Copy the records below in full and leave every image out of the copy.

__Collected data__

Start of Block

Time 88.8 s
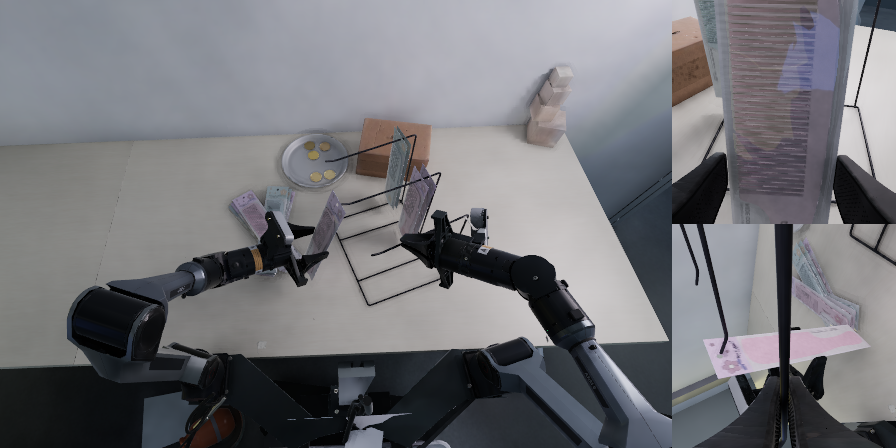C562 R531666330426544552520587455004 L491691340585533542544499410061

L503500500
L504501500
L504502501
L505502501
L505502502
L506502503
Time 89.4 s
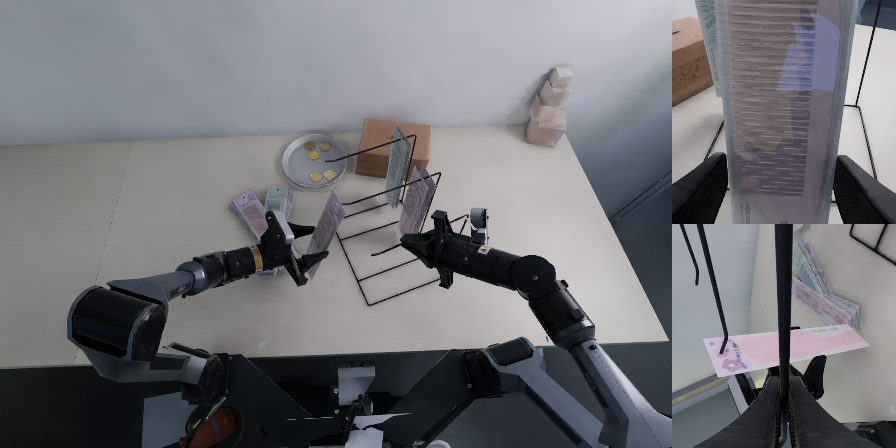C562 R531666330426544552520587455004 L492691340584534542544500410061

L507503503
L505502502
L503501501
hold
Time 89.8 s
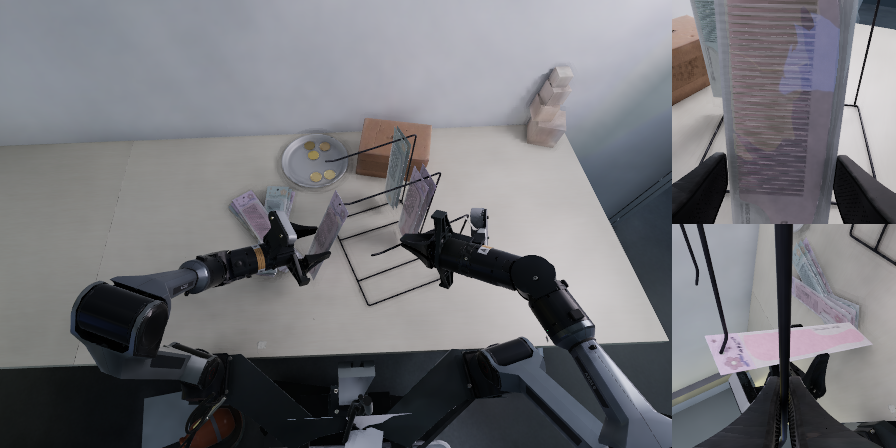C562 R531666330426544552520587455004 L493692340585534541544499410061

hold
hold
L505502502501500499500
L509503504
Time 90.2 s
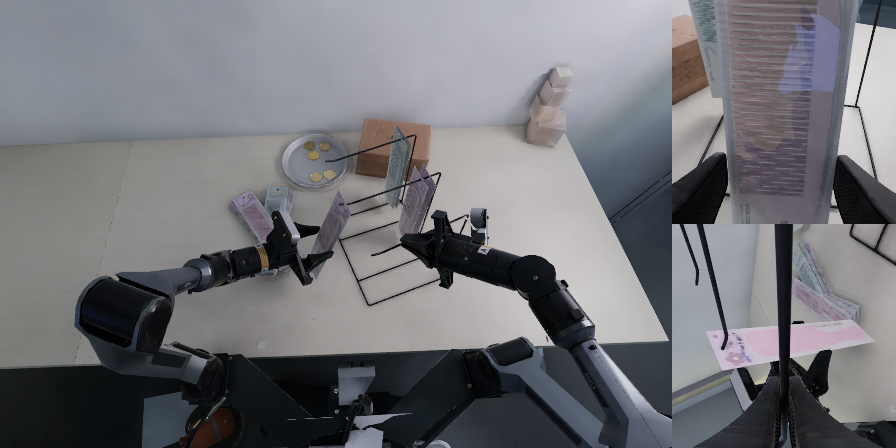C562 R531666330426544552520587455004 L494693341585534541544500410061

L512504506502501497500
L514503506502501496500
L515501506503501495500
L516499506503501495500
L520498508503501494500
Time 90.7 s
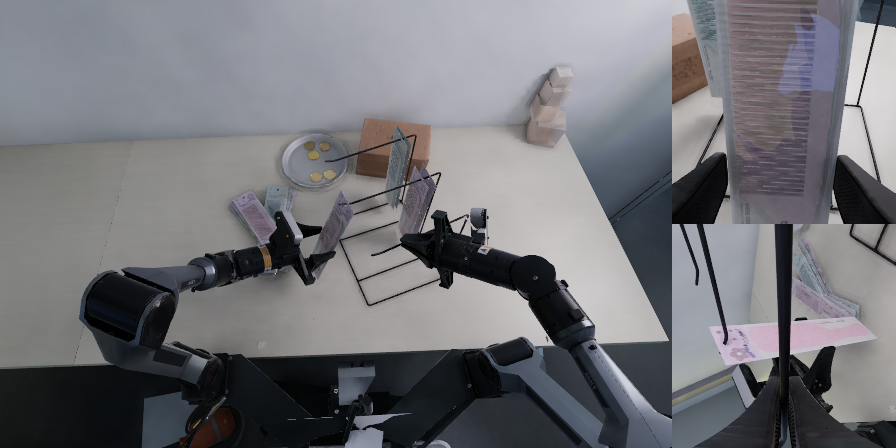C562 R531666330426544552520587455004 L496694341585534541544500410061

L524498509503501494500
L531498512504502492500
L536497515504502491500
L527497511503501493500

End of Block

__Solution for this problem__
Time 88.8 s
C562 R531666330426544552520587455004 L491691340585533542544499410061

L503500500
L504501500
L504502501
L505502501
L505502502
L506502503
Time 89.4 s
C562 R531666330426544552520587455004 L492691340584534542544500410061

L507503503
L505502502
L503501501
hold
Time 89.8 s
C562 R531666330426544552520587455004 L493692340585534541544499410061

hold
hold
L505502502501500499500
L509503504
Time 90.2 s
C562 R531666330426544552520587455004 L494693341585534541544500410061

L512504506502501497500
L514503506502501496500
L515501506503501495500
L516499506503501495500
L520498508503501494500
Time 90.7 s
C562 R531666330426544552520587455004 L496694341585534541544500410061

L524498509503501494500
L531498512504502492500
L536497515504502491500
L527497511503501493500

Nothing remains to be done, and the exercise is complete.